Regularized logistic regression

In this exercise, we will implement regularized logistic regression to predict whether microchips from a fabrication plant passes quality assurance (QA). During QA, each chip goes through various tests to ensure it is functioning correctly.

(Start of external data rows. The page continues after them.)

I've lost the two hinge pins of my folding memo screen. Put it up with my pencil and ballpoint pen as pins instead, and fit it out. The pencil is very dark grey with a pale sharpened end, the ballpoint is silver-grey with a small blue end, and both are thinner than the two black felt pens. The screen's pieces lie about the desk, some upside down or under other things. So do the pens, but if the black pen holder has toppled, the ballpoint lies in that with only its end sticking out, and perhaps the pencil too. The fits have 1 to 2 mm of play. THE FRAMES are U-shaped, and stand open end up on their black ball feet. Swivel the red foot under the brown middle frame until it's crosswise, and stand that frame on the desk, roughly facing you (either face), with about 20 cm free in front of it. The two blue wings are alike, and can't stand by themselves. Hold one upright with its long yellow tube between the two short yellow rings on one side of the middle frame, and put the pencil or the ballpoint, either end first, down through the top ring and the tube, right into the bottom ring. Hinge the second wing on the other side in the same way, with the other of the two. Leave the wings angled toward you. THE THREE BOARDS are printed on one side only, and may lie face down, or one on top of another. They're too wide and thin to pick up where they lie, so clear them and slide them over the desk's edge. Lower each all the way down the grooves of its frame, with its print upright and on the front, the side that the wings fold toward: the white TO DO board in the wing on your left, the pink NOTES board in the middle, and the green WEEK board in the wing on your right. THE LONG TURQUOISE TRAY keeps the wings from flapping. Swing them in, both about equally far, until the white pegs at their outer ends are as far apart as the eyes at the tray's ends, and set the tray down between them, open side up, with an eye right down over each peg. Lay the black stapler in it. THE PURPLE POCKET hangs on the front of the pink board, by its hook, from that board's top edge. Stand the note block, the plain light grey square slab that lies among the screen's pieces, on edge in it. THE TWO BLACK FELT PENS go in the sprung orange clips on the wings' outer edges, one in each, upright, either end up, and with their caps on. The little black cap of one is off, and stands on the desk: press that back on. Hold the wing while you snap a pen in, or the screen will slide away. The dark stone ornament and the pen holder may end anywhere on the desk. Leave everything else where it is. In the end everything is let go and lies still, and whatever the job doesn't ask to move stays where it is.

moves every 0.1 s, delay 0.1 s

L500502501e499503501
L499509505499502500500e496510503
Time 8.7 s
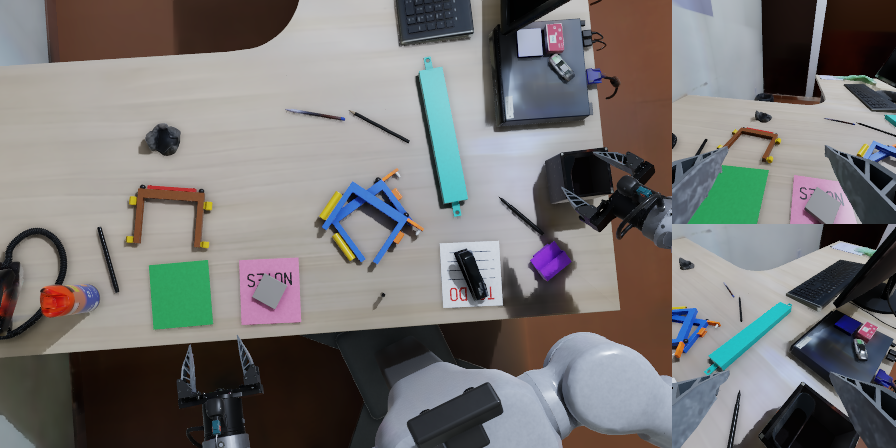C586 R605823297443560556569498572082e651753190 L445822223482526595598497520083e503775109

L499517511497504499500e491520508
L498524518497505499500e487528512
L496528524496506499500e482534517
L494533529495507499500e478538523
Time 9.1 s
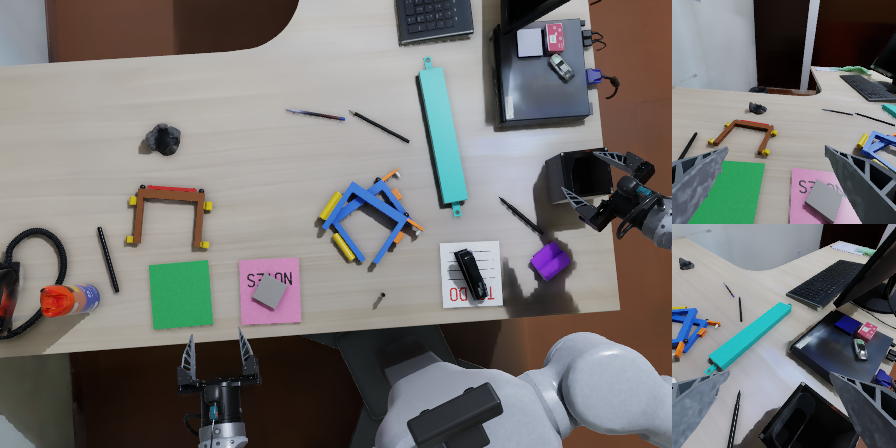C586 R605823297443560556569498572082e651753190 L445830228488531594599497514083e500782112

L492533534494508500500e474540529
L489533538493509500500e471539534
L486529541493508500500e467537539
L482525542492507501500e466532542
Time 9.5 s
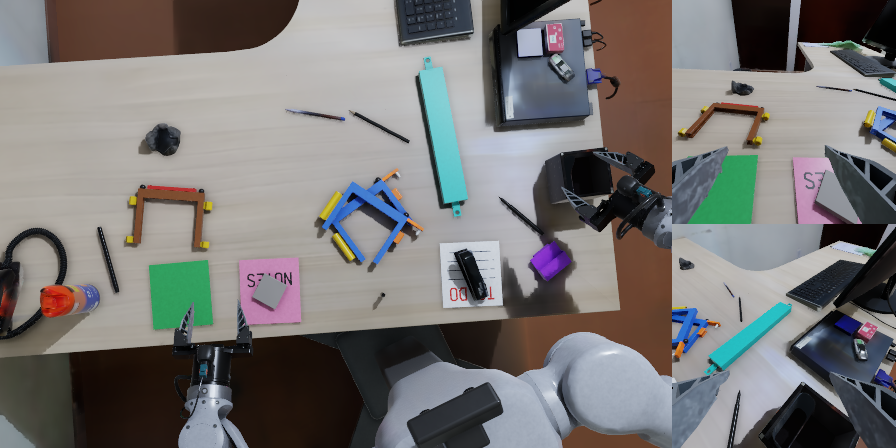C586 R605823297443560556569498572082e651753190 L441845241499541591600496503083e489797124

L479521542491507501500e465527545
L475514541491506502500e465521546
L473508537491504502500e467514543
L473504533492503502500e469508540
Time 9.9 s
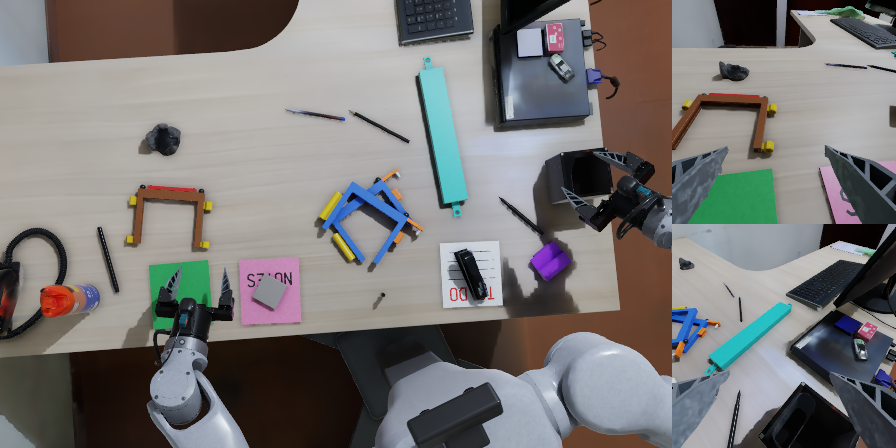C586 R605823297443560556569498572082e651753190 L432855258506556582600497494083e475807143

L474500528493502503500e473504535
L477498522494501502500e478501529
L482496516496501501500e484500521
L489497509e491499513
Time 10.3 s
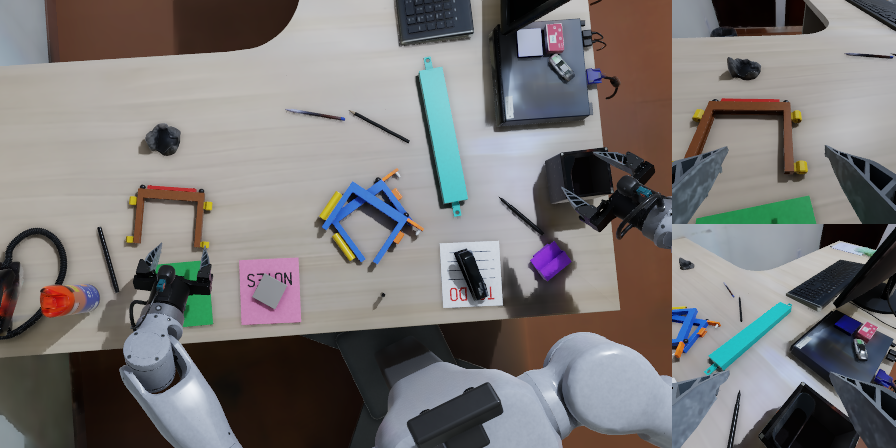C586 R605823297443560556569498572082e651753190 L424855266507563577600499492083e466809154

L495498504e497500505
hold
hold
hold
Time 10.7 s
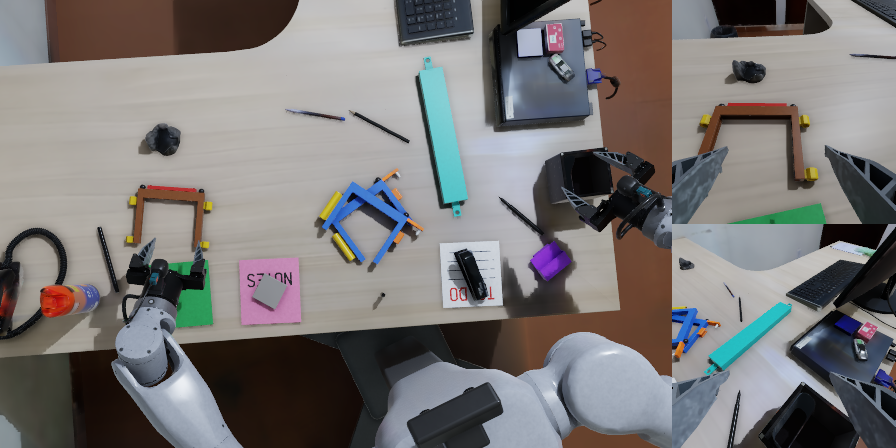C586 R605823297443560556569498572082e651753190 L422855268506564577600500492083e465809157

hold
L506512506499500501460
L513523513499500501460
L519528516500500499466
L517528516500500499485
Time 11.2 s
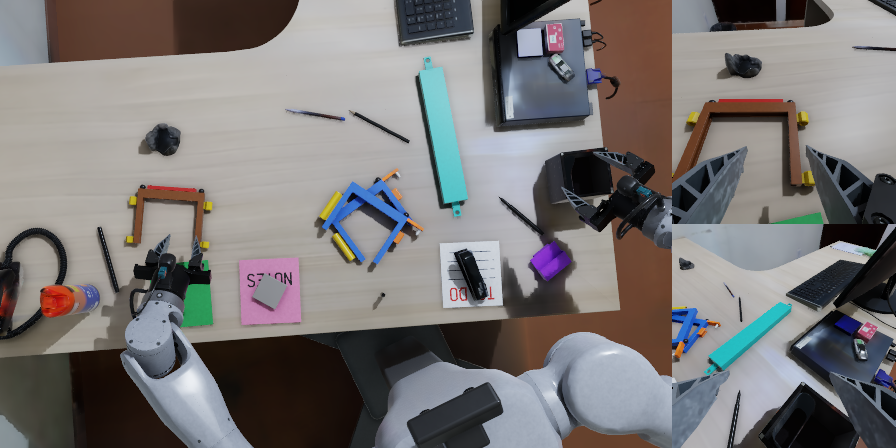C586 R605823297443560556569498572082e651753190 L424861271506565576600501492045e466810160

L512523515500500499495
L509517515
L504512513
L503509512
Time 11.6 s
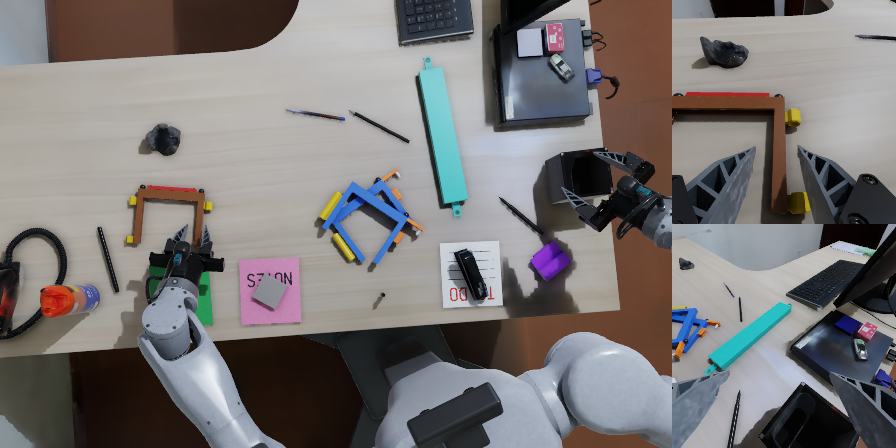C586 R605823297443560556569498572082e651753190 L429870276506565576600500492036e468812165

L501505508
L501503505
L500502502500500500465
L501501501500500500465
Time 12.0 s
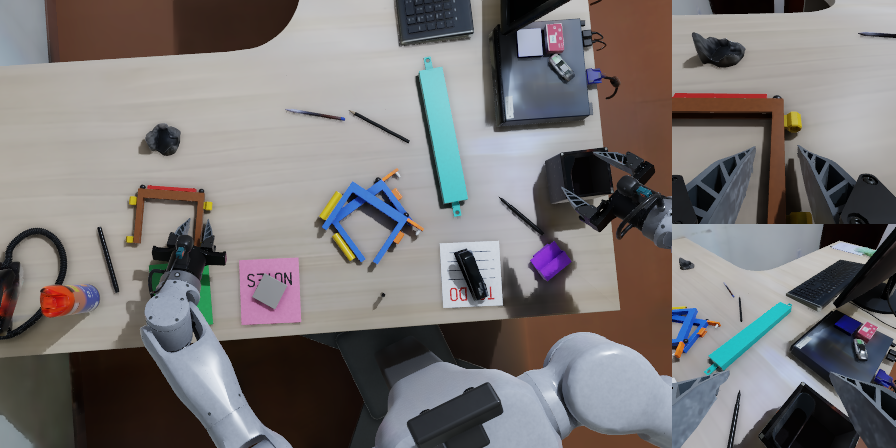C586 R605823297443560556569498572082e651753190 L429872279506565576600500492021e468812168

Suppose you are the product manager of the factory and you have the test results for some microchips on two different tests. From these two tests you would like to determine whether the micochips should be accepted or rejected. To help you make the decision, you have a dataset of test results on past microchips, from which you can build a logistic regression model.

Visualizing the data

Before implementing any learning algorithm you should always visualize the data.

library(ggplot2)
chip_data <- read.csv("./data/ex2data2.txt", header=FALSE)
ggplot(chip_data) + geom_point(aes(x=V1, y=V2, colour=factor(V3))) + labs(title="QA: Microchip") +
  ylab("Microchip Test 1") + xlab("Microchip Test 2")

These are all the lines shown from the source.